That means that when you create new features, you may use the names of old features, and the new information for that feature will be merged with the old information of that feature.

Modify

Although combining has its complications, the most complex operation is modify() because it can do many things.

It operates on a single TF dataset, and it produces a modified dataset as a fresh "copy".

Despite the name, no actual modification takes place on the input dataset.

In [18]:
location = f'{PREFIX}/banks1/{SUFFIX}'

MODIFIED = '_temp/mudbanks'

Now we take the first local copy of the Banks dataset as our input, for a lot of different operations.

Here is the list what modify() can do. The order is important, because all operations are executed in this order:

  1. merge features: several input features are combined into a single output feature and then deleted;
  2. delete features: several features are be deleted
  3. add features: several node/edge features with their data are added to the dataset
  4. merge types: several input node types are combined into a single output node type; the input nodetypes are deleted, but not their nodes: they are now part of the output node type;
  5. delete types: several node types are deleted, with their nodes, and all features will be remapped to accomodate for this;
  6. add types: several new node types with additional feature data for them are added after the last node; features do not have to be remapped for this; the new node types may be arbitrary intervals of integers and have no relationship with the existing nodes.
  7. modify metadata: the metadata of all features can be tweaked, including everything that is in the otext feature, such as text formats and section structure definitions.

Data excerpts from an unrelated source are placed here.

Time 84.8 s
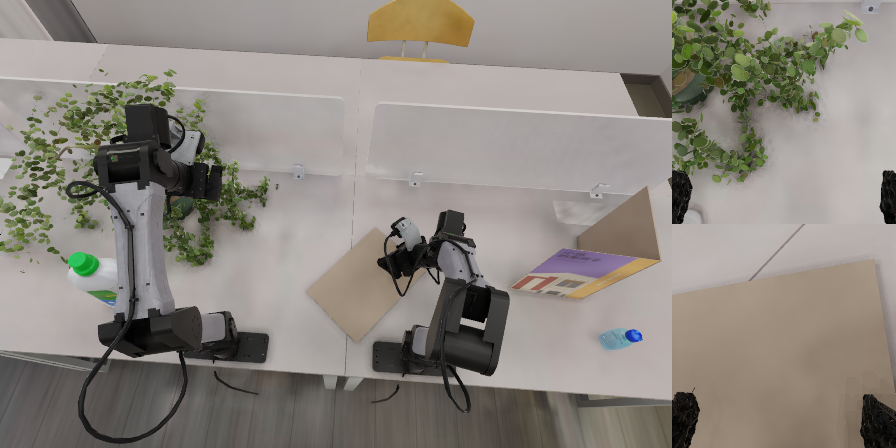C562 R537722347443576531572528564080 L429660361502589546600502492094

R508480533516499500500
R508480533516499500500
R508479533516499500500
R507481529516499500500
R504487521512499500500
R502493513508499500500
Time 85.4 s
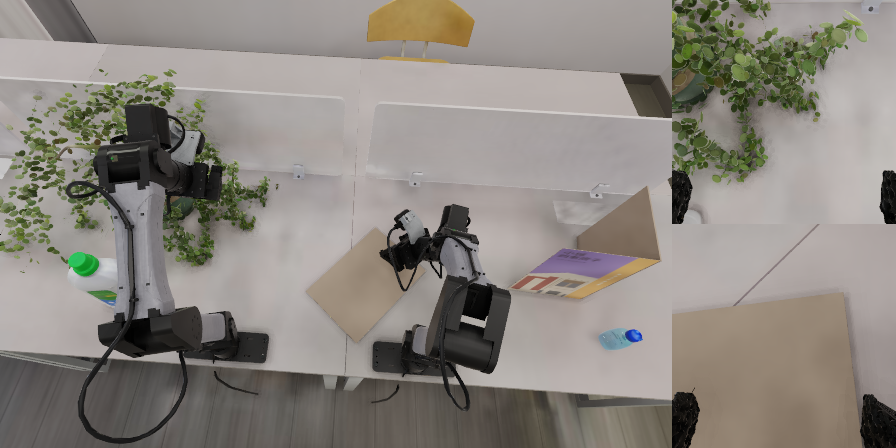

Modify will perform as many sanity checks as possible before it starts working, so that the chances are good that the modified dataset will load properly. It will adapt the value type of features to the values encountered, and it will deduce whether edges have values or not.

If a modified dataset does not load, while the original dataset did load, it is a bug, and I welcome a GitHub issue for it.

Only meta data

We start with the last one, the most simple one.

In [19]:
otext = dict(
    sectionTypes='book,chapter',
    sectionFeatures='title,number',
    **{'fmt:text-orig-full': '{letters} '},
)

We use silent=True from now on, but if you work with larger datasets, it is recommended to set silent=False or to leave it out altogether.

In [20]:
test = 'meta'
output = f'{MODIFIED}.{test}'

!rm -rf {output}

modify(
  location,
  output,
  featureMeta=dict(otext=otext),
  silent=True,
)
Out[20]:
True

Result

In [21]:
TF = Fabric(locations=f'{MODIFIED}.{test}', silent=True)
api = TF.loadAll(silent=True)
docs = api.makeAvailableIn(globals())

We have now only 2 section levels. If we ask for some sections, we see that we only get 2 components in the tuple.

In [22]:
T.sectionFromNode(1)
Out[22]:
('Consider Phlebas', 1)
In [23]:
T.sectionFromNode(99)
Out[23]:
('Consider Phlebas', 2)

Merge features

We are going to do some tricky mergers on features that are involved in the section structure and the text formats, so we take care to modify those by means of the featureMeta parameter.

In [24]:
otext = dict(
    sectionTypes='book,chapter',
    sectionFeatures='heading,heading',
    structureTypes='book,chapter',
    structureFeatures='heading,heading',
    **{
      'fmt:text-orig-full': '{content} ',
      'fmt:text-orig-fake': '{fake} ',
      'fmt:line-default': '{content:XXX}{terminator} ',
    },
)

We want sectional headings in one feature, heading, instead of in title for books and number for chapters.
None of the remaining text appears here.